Visualisation 8. Family:  

Task a. Create a new sheet that duplicated necessary data from the original datasheet.

Task b. Create multiple line and bar charts, and choose the best one for the family status visualisation.

Task c. Use layout/rescaling/labelling/trend/highlight techniques to find the couple family with or without children, one parent family, and other family status story, illustrate the couple family with or without children, one parent family, and other family status story, and tell the couple family with or without children, one parent family, and other family status story.

 

Visual Analytics. Summarise and conclusion:

 

Task a. Summarise the suburb's profile through each category's data. Indicate where the dataset came from, and highlight the data's attributes and characteristics. Data attributes should be adjusted to fit the visualisation techniques the student intends to use.

 

Task b. Write a report explaining how you dealt with data node-overlap / data edge-crossing / rescaling in your data visualisation, particularly in combining multi-dimensional data.
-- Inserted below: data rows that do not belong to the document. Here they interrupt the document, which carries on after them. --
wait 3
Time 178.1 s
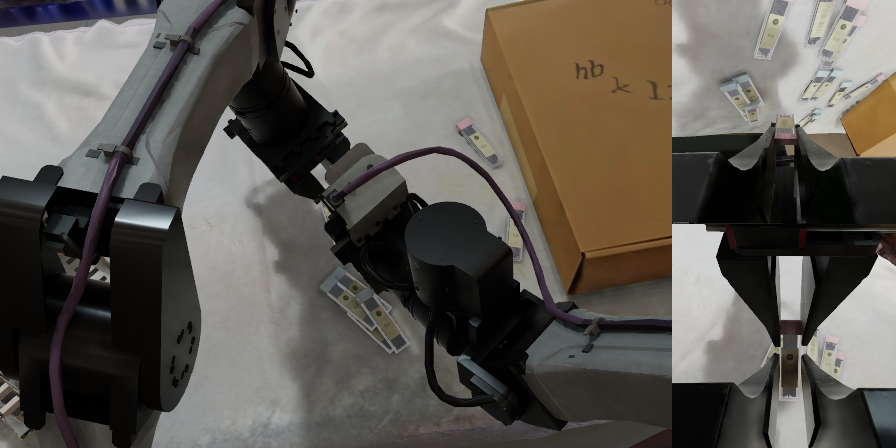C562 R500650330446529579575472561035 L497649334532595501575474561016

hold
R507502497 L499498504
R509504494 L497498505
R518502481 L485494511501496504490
Describe the graphic attribute designs and labelling techniques used in your data visualisation and how they enhanced the readability and storytelling of the visualisation. Highlights any trends and breakthrough analysis you have discovered through the data

visualisation process, particularly the price movement visual comparison. Concludes overall, you would give any recommendations to a buyer or investor for this suburb. Summarise the advantages of the visualisation approaches you have used.